9. OMAKASING THE JOINT
Mitch Gropman of r/Chicagofood fame on Reddit, who first made his name there eating 200 chieken sandwiches or fries or something, gets a little more ambitious (and choosy) with the ten best omakase spots in town. You Otto be able to guess who places twice on the list… thus proving that Reddit is a better guide to sushi, at least, than Michelin.
10. DONER ADVISED
Sandwich Tribunal dives into the history of döner kebab, including as sandwiches, and also including an old fave I rarely indulge in any more—Iskender Kebab:
İskender kebab is a dish that features döner kebab meat served over pide bread with a mildly spicy tomato sauce, roasted peppers and tomatoes, and yogurt, often topped with sizzling hot melted butter. It was invented by İskender Efendi in 1867 at the restaurant in Bursa bearing his name and has been served there by generations of his family ever since. In fact, it is among the most popular dishes in Turkish cuisine.
Instead of a solid piece of bread, Iskender kebab is served on pide cut into cubes or squares. The bread is often soft but can be toasted, which I prefer. The dish is garnished with grilled tomatoes and long green chili peppers called Sivri Biber, which are relatively mild, falling slightly above the jalapeño on the Scoville scale. I used hot banana peppers as a rough equivalent.
He says he’s never had it in a restaurant and wonders how different his version is. I’d say—I’ve never seen the peppers, and it’s usually a lot more messy with the tomato sauce and the yogurt. Kind of like Turkish Pequod’s pizza.
11. LISTEN UP
Joiners talks to Lamar Moore of etc.
At The Chef’s Cut, Adrienne Cheatham and Joe Flamm talk about their origin stories.
Pizza City USA talks to Chris Pandel about Zarella’s.
WHAT MIKE ATE
The conventional wisdom is that there’s no Lao food in Chicago. Which is not strictly true—years ago Keng Sisavath invited me to a dinner at a place called Ryuu Asian BBQ & Sushi because, he said, the chef was Lao and had some authentically Lao dishes on the menu. In any case, it’s a small part of the world, relatively, so there’s an awful lot of overlap between Lao and Thai food, say.
Lao Der in Avondale is the Lao restaurant of the moment, but anyone familiar with Thai food will recognize a lot on the menu and even more the flavors—the best things were the pungently fish-saucy dipping sauces.
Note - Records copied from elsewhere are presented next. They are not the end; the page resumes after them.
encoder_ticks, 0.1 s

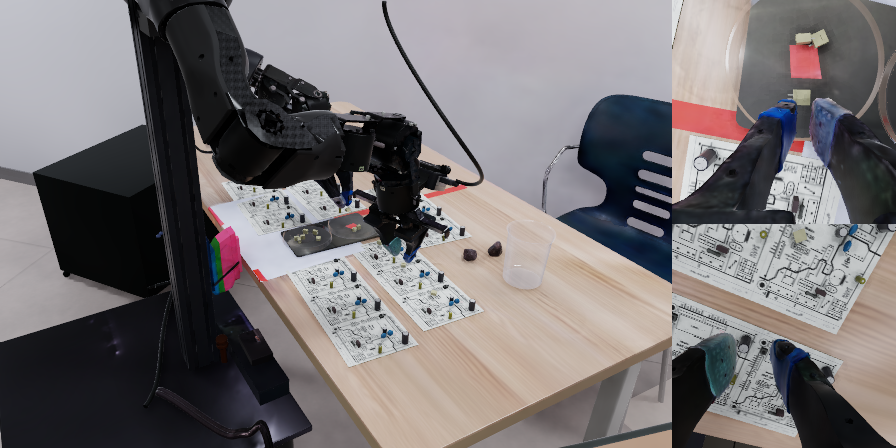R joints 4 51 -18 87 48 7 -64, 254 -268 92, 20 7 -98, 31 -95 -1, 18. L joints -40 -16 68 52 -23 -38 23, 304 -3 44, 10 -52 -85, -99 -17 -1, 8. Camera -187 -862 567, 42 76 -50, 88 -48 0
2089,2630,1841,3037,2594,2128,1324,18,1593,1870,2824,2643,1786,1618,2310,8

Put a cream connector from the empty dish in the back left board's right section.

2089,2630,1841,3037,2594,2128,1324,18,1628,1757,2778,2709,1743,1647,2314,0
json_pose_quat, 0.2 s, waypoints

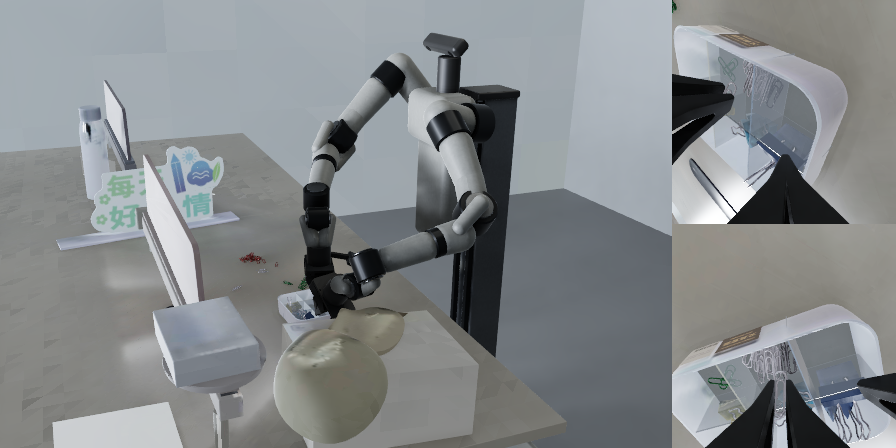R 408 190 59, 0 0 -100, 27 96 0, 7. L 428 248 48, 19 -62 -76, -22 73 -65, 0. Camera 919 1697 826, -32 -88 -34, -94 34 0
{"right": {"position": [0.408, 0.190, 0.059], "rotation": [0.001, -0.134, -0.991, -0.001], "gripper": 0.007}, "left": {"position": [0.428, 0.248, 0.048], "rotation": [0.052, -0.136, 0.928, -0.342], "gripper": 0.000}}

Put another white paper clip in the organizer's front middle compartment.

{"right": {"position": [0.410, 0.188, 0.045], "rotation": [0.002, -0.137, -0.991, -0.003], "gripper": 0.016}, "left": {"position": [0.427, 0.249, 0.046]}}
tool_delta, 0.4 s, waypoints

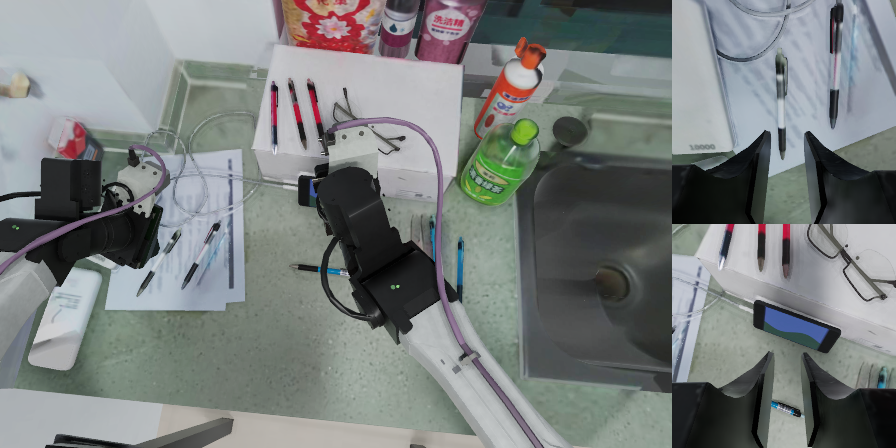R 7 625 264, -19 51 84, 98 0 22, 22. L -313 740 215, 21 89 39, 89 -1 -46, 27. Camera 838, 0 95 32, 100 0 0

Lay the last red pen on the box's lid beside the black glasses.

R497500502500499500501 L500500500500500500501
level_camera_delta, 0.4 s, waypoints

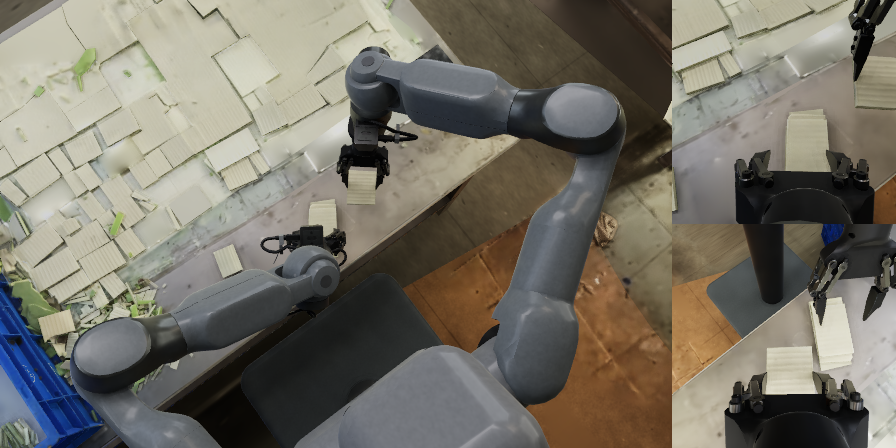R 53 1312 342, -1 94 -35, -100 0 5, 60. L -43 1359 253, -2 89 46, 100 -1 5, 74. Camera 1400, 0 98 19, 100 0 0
Dipping the sticky rice in that was tasty; but the proteins with it didn’t always live up to it. Gai tod, normally (in Chicago) called Thai fried chicken, was a flat piece of chicken breast, lacking most of the character of fried chicken (and losing temperature almost instantly). Similarly, beef jerky was a dry, gnarled piece of beef, that I wished was thicker and meatier. Isaan (here spelled “Esan”) sausage was good, plump balls with fermented sourness, and I liked the papaya salad which cut up the green papaya in big flat slices—as I found at Lao Lao Bar in Toronto, the difference in texture makes it nearly a different dish. (See: omniscience, food writers pretending to.)
Surprisingly, one of the things I liked the best was a simple chicken soup with flat (rice?) noodles; it reminded me of soup we tried on a food tour in Bangkok, nothing terribly new but the depth of chicken flavor was impressive. A couple of desserts, a kind of muffin and a tapioca dessert with (I think) pandan, were fine, though I don’t really go to Southeast Asian restaurants for dessert (besides mango and sweet rice).
Anyway, it doesn’t knock any of my favorite Thai places off their perch, but it’s worth a try for something (frankly, only slightly) different.